Demonstration of Optimized Bubble Sort Concept

Optimization Technique

Now that we have seen and understood how Bubble Sort works, let's take note of a few observations :

  • As we pointed out before, after the Tth iteration, the Tth largest element is placed correctly (at the Tth index from the end).
  • Given this fact, we can say that if we're on the Tth iteration, the greatest (T-1) elements already occupy their correct places among the last (T-1) indices of the array.
  • Hence, we don't have to compare these elements again and again in subsequent iterations. Instead, in the Tth iteration, we can just compare the first (N-T+1) elements.
  • Since we are reducing the number of redundant comparisons, the running time of the algorithm will be lesser.

When can we Stop?

  • In many cases, we notice that the array gets sorted much before the N iterations are completed.
  • To avoid redundant iterations, we can check whether or not our array is sorted, after each iteration. We can terminate our algorithm if the array is sorted.
  • How do we check if our array is sorted?
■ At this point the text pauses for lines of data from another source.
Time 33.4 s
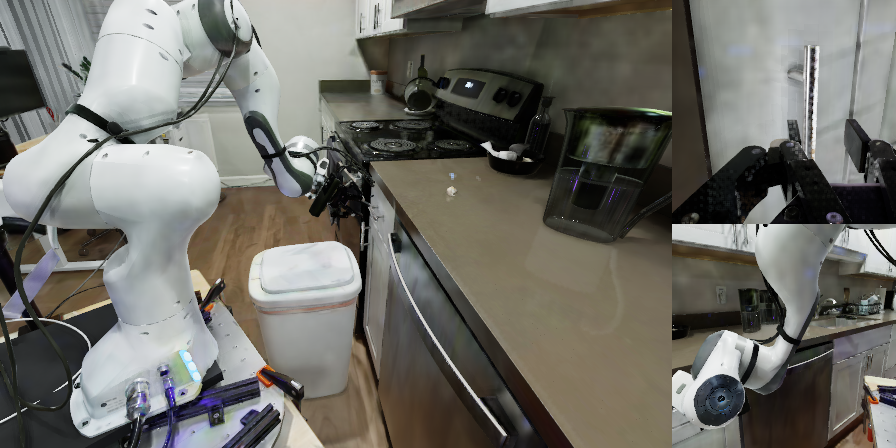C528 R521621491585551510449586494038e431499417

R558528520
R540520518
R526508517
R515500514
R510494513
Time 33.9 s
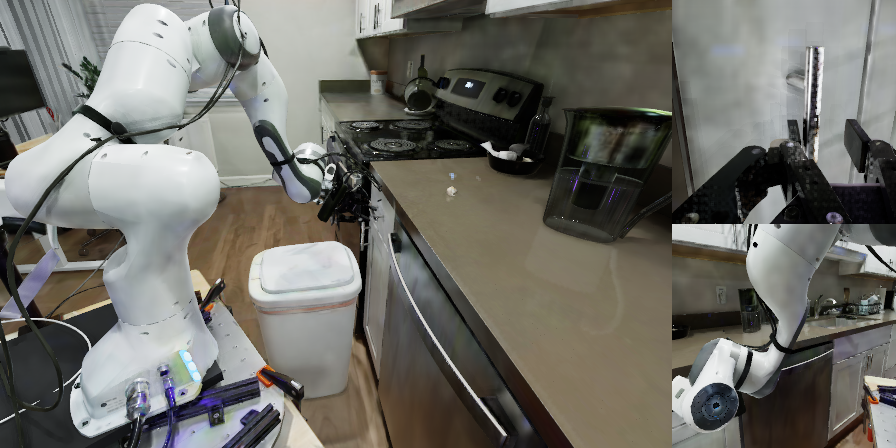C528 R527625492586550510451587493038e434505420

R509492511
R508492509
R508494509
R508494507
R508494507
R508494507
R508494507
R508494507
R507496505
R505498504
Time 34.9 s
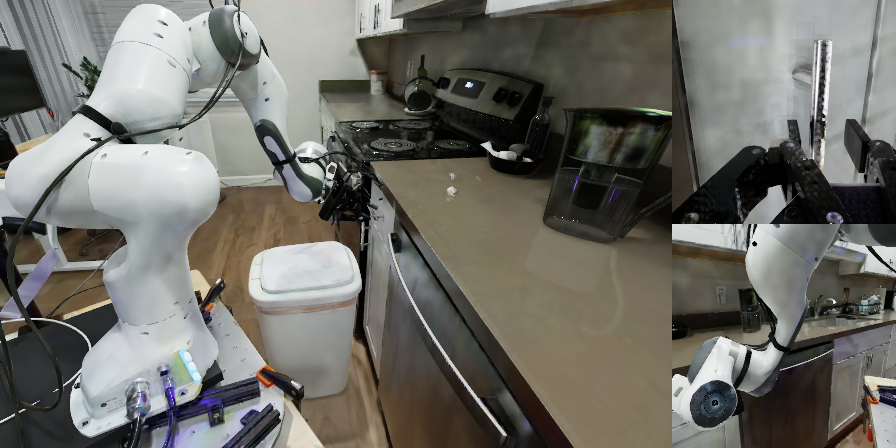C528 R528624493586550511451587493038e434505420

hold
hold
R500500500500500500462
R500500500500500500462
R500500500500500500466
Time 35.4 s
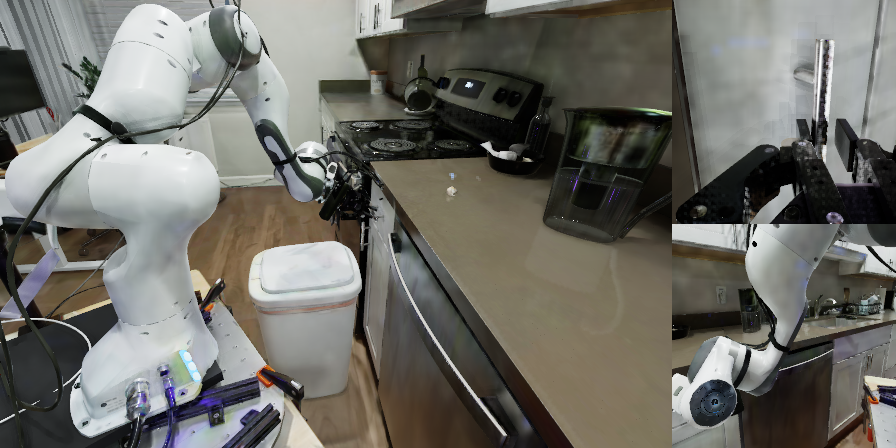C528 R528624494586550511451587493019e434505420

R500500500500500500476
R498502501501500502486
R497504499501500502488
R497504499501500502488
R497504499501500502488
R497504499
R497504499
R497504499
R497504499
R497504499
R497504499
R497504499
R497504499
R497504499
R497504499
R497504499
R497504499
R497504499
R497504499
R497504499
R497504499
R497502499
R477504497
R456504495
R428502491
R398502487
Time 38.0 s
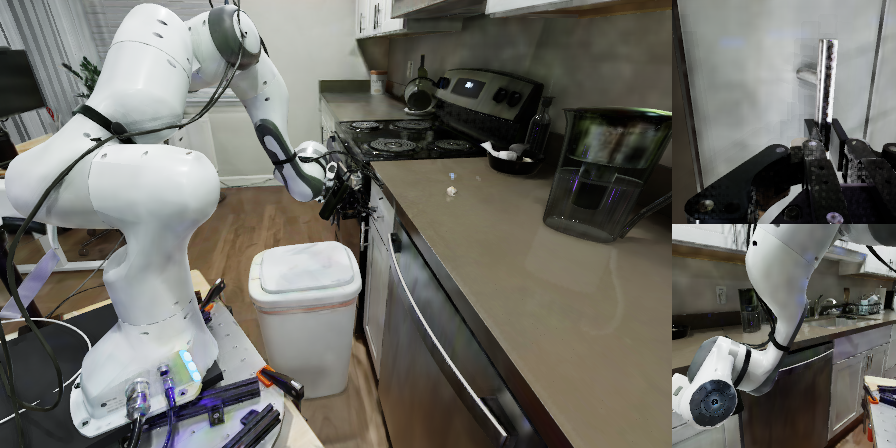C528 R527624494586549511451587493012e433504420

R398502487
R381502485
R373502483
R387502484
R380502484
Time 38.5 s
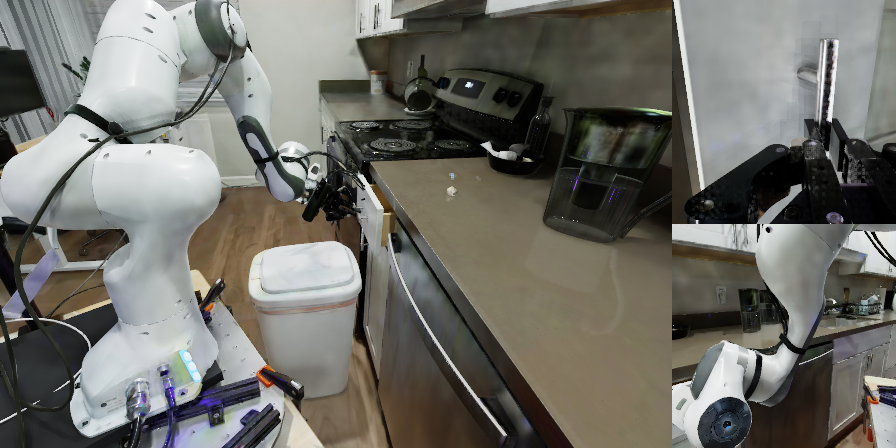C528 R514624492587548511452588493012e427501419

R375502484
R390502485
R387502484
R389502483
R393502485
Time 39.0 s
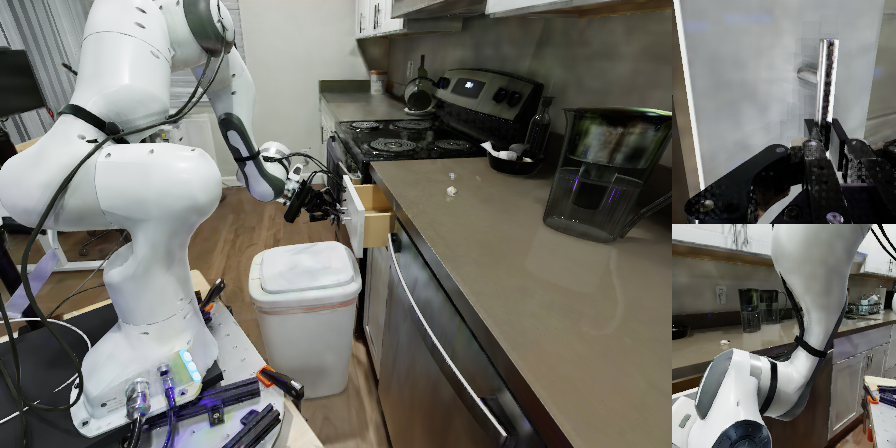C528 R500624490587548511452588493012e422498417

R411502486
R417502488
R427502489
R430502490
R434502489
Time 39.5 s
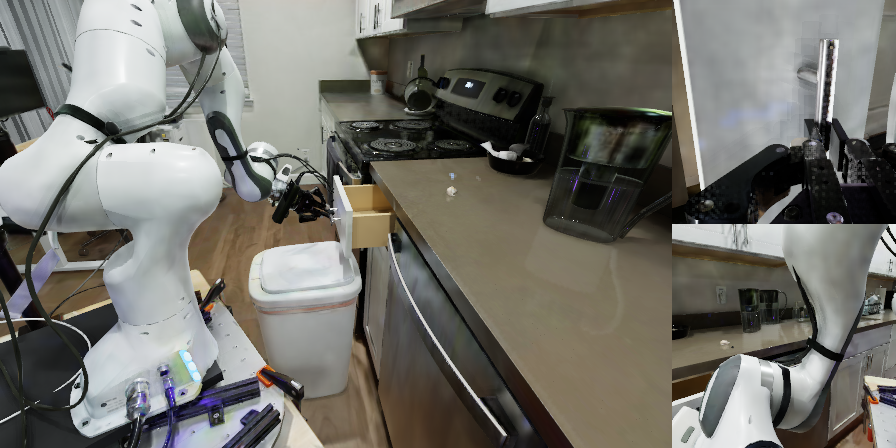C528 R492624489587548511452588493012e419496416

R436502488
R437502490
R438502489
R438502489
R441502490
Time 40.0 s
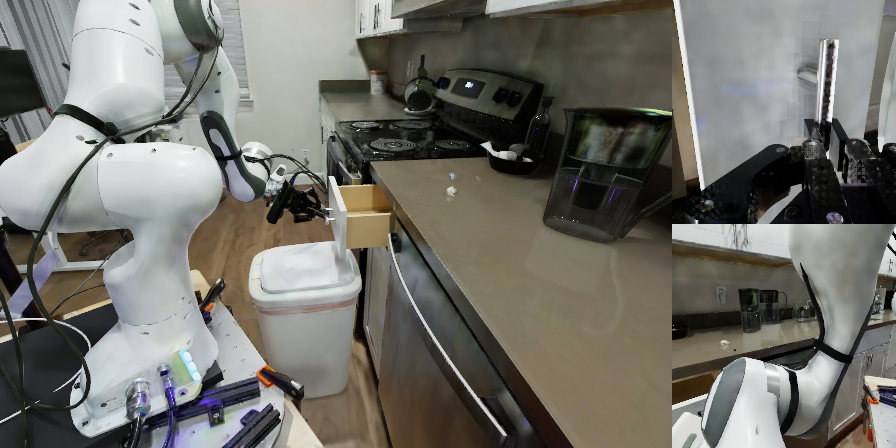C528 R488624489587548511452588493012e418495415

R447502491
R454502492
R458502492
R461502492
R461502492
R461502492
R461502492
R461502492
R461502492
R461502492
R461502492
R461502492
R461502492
Notice that if we run an iteration where no swaps are required, it means that all pairs of adjacent elements are correctly ordered, or in other words, the array is sorted.
  • Hence, whenever we encounter one full iteration without any swaps, we can safely declare the array as sorted.
  • Note that given an already sorted array, we will be able to terminate our algorithm in one iteration itself.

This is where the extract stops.